A lógica das práticas de recepção depende da “competência cultural” dos receptores que, por sua vez, é constituída na escola e também na educação informal, tendo relação com a família, a memória e o imaginário étnico ou regional à experiência, à faixa etária, etc. A compreensão dos sujeitos nas práticas de recepção é mobilizada pela reconstituição de “suas histórias de vida e sua cultura compartilhada

com um grupo específico, além das suas relações com meios e formatos técnicos, multiplicando as leituras dos anúncios” (PIEDRAS, 2009, p. 72).

Dessa forma, podemos definir as práticas de recepção como um lugar onde ocorre a interação do receptor com os meios de comunicação e a cultura de massa, no qual há a interpretação (leitura ou apropriação) das mensagens publicitárias. Essas interpretações são permeadas pela subjetividade e vinculadas às condições socioculturais que marcam o contexto dos sujeitos implicados, uma vez que estes podem fazer usos distintos das mensagens. Em virtude disso, seu caráter é ambíguo e contraditório devido às múltiplas lógicas segundo as quais podem atuar. São práticas não-institucionais e, por estarem vinculadas ao cenário microssocial, têm correspondência com as forças culturais.
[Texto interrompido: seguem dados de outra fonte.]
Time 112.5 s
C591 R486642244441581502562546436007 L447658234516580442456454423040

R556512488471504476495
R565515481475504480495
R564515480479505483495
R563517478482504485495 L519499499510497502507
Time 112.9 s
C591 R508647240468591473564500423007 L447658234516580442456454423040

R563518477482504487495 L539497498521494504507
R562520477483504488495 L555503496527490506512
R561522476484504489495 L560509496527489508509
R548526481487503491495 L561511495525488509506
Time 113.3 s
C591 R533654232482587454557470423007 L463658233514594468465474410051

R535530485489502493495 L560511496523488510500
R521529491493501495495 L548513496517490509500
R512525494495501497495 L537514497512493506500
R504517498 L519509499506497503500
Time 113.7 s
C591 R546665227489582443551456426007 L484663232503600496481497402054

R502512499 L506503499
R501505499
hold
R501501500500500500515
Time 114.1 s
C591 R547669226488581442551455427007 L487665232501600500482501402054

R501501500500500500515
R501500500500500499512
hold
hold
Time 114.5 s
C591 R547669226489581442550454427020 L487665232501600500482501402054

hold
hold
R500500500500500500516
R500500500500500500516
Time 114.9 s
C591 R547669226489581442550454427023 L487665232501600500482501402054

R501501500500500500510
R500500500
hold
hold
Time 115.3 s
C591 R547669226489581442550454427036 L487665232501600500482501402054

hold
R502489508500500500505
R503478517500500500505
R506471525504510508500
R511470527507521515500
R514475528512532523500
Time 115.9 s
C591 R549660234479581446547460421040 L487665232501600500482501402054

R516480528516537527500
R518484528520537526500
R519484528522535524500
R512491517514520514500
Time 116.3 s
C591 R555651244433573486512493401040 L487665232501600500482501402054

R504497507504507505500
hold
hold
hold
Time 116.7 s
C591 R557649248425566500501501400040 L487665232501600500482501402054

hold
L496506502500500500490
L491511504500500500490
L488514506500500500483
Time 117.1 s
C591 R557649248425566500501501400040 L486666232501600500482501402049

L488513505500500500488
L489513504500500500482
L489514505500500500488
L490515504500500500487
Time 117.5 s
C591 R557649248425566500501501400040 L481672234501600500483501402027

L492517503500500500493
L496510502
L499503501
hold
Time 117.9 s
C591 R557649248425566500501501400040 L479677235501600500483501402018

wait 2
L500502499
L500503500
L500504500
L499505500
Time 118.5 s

Ou seja, há uma certa autonomia dessas práticas na interação entre meios e anúncios publicitários, porém, elas também estão articuladas com a estrutura macroecononômica e com as práticas de produção das agências publicitárias (PIEDRAS & JACKS, 2005b). Logo, enquanto instituições como agências e meios possuem um lugar próprio o qual têm autonomia para, de forma estratégica, difundir seu respectivo fluxo publicitário da produção, “os receptores se movimentam taticamente dentro deste espaço de socialidade condicionado pela produção” (PIEDRAS, 2009, p. 108).

Esse movimento permite inferir que há uma relação dita complementar entre os fluxos de recepção e produção quando estes são observados pelas lógicas pelas quais operam: enquanto este encontra estratégias para atingir o público através da observação de preferências reveladas pelo fluxo de anúncios os quais os receptores realizam suas próprias leituras, conforme foi observado por Piedras.

Se é possível classificar a publicidade como categoria cultural cuja estratégia vincula produção e recepção (OLIVEIRA-CRUZ, 2016), pode-se afirmar que a ideia de articulação entre lógicas de produção e competências de recepção auxilia na percepção do processo comunicativo no qual a publicidade está inserida. Portanto, analisar a recepção publicitária é importante para entender a forma como se sucede a “apropriação dos sentidos do consumo na relação dos sujeitos com a publicidade, com outros textos midiáticos e ainda nas diversas interações comunicativas que se constituem nas mediações entre sujeitos, cultura e economia” (OLIVEIRA-CRUZ, 2016, p. 104), o que demonstra uma estreita relação entre cultura da mídia e cultura do consumo.